University of Washington researchers unveil robotic marvels that harness the power of origami.
Researchers from the University of Washington have crafted robotic “microfliers” capable of altering their movement mid-air. Detailed in Science Robotics, these minuscule devices employ the Miura-ori origami fold, altering their flight path from chaotic tumbling to a direct downward fall.
Once released from drones, these microfliers tap into a series of control methods to determine when to switch their movements. Among the tools they rely on are onboard pressure sensors (to gauge altitude), timers, and Bluetooth signals.
Despite weighing a mere 400 milligrams—roughly half of a nail’s weight—these robots can cover the length of a football field when launched from an elevation of about 131 feet in gentle wind conditions. They come equipped with battery-free actuators, solar energy-harvesting circuits, and a controller. Moreover, they’re capable of measuring factors like temperature and humidity in real-time during flight.
Nature Meets Robotics
“Origami-inspired designs have unlocked new potentials for microfliers,” remarked Vikram Iyer, the co-senior author and an assistant professor at the Paul G. Allen School of Computer Science & Engineering at UW.
Drawing inspiration from the geometric patterns seen in leaves, the team merged the Miura-ori fold with power-harvesting technology and mini actuators. This synergy enables the microfliers to simulate various leaf flights. For instance, when unfolded, they move chaotically like elm leaves. However, when folded, they gracefully descend like a maple leaf. “This breakthrough lets us control microflier descent without batteries, which was previously unthinkable,” Iyer added.

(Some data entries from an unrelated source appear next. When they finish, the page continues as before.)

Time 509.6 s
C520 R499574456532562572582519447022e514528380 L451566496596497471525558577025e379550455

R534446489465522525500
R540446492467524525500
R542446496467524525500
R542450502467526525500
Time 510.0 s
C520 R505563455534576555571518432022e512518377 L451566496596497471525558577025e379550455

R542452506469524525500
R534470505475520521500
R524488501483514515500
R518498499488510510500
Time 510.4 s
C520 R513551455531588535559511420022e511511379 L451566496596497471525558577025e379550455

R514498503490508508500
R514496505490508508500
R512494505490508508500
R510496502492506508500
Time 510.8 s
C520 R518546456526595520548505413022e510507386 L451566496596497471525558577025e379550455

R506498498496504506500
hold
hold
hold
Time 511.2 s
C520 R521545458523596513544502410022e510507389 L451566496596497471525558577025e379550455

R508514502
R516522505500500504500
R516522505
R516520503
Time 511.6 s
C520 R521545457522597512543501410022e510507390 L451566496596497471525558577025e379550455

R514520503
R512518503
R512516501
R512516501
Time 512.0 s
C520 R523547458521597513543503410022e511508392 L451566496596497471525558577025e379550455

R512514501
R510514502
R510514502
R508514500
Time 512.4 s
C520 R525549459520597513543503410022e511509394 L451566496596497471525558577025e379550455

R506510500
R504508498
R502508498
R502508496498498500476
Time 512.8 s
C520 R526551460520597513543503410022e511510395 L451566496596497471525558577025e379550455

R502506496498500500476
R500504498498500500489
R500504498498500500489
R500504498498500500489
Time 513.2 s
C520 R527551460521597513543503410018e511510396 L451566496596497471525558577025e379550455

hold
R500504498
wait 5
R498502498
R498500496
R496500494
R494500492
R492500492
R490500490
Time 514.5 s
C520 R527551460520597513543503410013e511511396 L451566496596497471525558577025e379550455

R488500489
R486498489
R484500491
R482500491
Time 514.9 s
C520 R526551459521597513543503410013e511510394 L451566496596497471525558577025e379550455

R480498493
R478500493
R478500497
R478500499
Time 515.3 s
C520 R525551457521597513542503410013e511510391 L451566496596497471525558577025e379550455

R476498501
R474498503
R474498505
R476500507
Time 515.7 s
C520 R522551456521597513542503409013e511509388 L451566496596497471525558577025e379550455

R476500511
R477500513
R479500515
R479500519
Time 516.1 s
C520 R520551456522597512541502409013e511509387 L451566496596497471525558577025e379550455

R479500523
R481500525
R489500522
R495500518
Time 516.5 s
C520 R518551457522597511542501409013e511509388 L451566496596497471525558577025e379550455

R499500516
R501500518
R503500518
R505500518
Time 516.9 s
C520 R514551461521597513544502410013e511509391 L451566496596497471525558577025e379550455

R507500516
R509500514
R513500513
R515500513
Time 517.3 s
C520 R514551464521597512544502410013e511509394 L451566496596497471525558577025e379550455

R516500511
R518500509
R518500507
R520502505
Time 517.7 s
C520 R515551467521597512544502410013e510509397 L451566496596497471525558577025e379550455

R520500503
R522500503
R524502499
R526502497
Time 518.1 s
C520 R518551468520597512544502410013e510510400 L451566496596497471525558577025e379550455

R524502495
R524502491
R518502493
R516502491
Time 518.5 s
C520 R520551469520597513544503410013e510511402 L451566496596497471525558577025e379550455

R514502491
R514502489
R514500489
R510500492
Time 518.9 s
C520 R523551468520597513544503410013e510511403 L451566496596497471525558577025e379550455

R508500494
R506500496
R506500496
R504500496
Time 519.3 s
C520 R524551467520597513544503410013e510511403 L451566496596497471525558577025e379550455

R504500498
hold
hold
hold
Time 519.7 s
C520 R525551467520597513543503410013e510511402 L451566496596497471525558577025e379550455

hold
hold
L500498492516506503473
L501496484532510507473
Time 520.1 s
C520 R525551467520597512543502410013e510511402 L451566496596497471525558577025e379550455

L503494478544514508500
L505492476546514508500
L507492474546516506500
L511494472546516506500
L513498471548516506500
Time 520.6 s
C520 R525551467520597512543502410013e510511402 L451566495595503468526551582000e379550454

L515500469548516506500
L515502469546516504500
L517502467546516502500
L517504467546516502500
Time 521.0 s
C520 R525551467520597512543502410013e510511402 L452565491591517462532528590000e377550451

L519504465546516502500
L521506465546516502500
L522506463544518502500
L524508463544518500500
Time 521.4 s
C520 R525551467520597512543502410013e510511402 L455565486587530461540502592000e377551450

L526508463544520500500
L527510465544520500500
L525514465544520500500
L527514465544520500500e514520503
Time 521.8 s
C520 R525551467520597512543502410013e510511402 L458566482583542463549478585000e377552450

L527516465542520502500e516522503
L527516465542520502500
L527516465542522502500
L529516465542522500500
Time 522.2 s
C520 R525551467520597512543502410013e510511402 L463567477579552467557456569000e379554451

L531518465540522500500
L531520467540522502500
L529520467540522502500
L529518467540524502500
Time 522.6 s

Addressing Design Challenges
These robotic wonders have been crafted to:
- Maintain rigidity, ensuring they don’t unintentionally switch to their folded state before receiving the signal.
- Swiftly shift between states. The inbuilt actuators require just around 25 milliseconds to begin the folding process.
- Morph their form without relying on external power, thanks to their solar-powered circuit.
For now, microfliers can only switch from a tumbling mode to a straight fall. However, this capability enables simultaneous control over multiple devices, ensuring they scatter in varied directions during descent.
The team’s future vision is even more ambitious: designing microfliers that can transition in both directions, ensuring pinpoint landings even amidst gusty winds.